Armiel Suriaga, PhD
Florida Atlantic University
Co-Authors: Lenny Chiang-Hanisko1, Panagiota Kitsanta1, Acel D Suriaga1, Jessica Mangila2
1Florida Atlantic University, 2Boston University
Background: Intrauterine fetal demise (IUFD) is a critical public health concern, with more than 20,000 cases in 2022, or 1 in 60 births annually in the United States. Several factors could be attributed to IUFD, such as placental issues, increased maternal age, infection, diabetes, and smoking. However, research on the association of cannabis with IUFD is seldom reported.
Despite the warning from the American College of Obstetricians and Gynecologists and the American Academy of Pediatrics not to use cannabis during pregnancy, about 9.8 % of women self-reported cannabis use pre-pregnancy, 4.2% during pregnancy, and 5.5% post pregnancy: either due to self-treatment of pain, anxiety, and to relieve nausea and vomiting. However, there is insufficient information about the long-term effects of using cannabis prenatally, including death.
Objectives: 1) Report the intrauterine fetal demise or stillborn among those who were exposed to cannabinoids and other substances. 2) Examine the association of cannabinoid exposure to IUFD.

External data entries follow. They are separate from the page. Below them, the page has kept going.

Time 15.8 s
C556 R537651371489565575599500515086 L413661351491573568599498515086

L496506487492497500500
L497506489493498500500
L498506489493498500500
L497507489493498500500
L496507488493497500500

Methods: This cross-sectional study used de-identified data from the Florida Department of Law Enforcement from 2020 to 2022. We analyzed data using descriptive statistics and regression modeling using Stata 17. The medical examiners ascertained the primary outcome of IUFD through autopsy and toxicology results.
Results: One hundred twelve out of 46,347 decedents with any substances in their system at the time of death were less than a year old. 40 out of 112 of these deaths were considered fetal deaths, and 30 (0.03%) were recorded as intrauterine fetal demise/stillborn. Of the 30 IUFD cases, 21 (70%) were males, 23 (79%) were white, and 100% occurred in urban counties. 11 (36.67%) out of 30 IUFD cases had single drug vs. 19 (63.33%) with polydrug exposures. 4 out of 30 IUFD cases had drug toxicity. Three cases had cannabinoid exposures, 13 cases with opioids, 14 with stimulants, 9 with cocaine, 5 with alcohol, 1 with benzodiazepine, and 1 with mitragynine exposure. No other drugs were observed among those with cannabinoid exposure. In a univariate regression model, the odds of having IUFD among those exposed to cannabinoids were not statistically significant, OR=.36, 95% CI .12-1.20, p=0.09. However, in the multivariate regression model, among those exposed to cannabinoids, the odds of IUFD, OR= .23, 95% CI .07-.82, p=0.02, after adjusting for confounders.
Conclusion: Our results provided evidence of IUFD among those with cannabinoid exposures, particularly as a sole substance, underscoring the need for further research and interventions for this emerging issue.